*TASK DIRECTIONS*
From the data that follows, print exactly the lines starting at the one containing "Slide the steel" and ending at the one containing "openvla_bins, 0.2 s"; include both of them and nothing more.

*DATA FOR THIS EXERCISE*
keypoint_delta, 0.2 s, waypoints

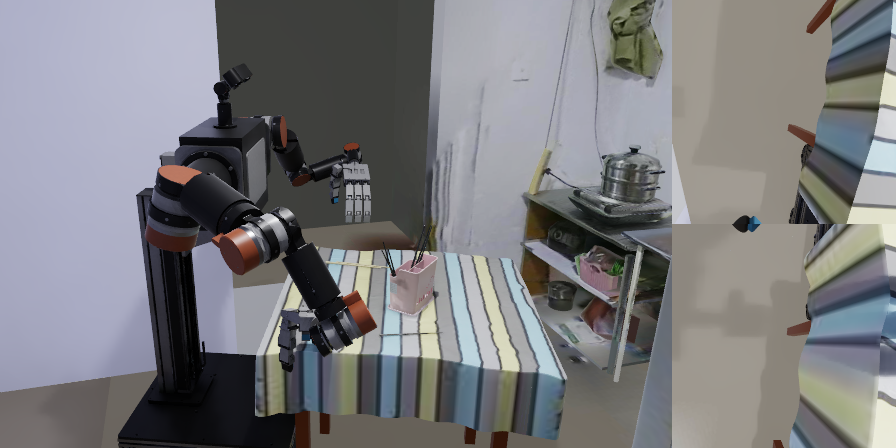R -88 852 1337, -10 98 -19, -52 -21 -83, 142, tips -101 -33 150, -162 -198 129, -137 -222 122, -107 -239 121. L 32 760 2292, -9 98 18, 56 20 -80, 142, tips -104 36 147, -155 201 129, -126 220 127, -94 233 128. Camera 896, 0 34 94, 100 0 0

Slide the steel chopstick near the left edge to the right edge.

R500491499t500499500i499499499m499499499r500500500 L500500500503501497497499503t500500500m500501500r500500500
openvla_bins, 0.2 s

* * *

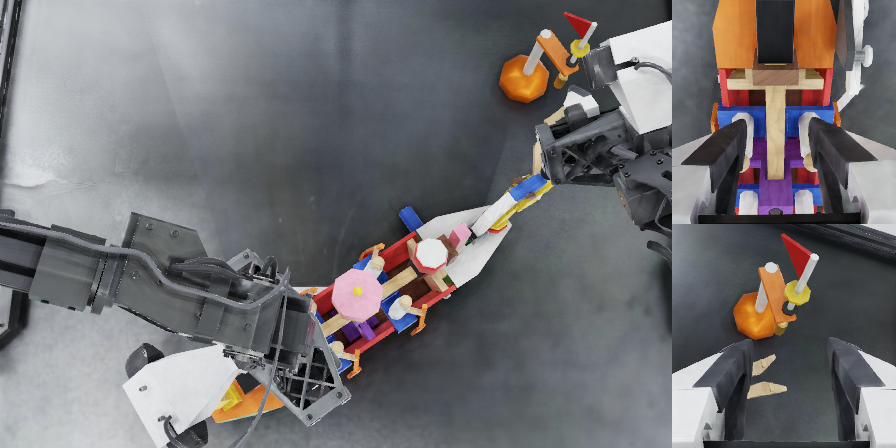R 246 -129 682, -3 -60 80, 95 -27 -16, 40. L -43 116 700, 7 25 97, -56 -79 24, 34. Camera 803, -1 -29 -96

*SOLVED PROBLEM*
Slide the steel chopstick near the left edge to the right edge.

R500491499t500499500i499499499m499499499r500500500 L500500500503501497497499503t500500500m500501500r500500500
openvla_bins, 0.2 s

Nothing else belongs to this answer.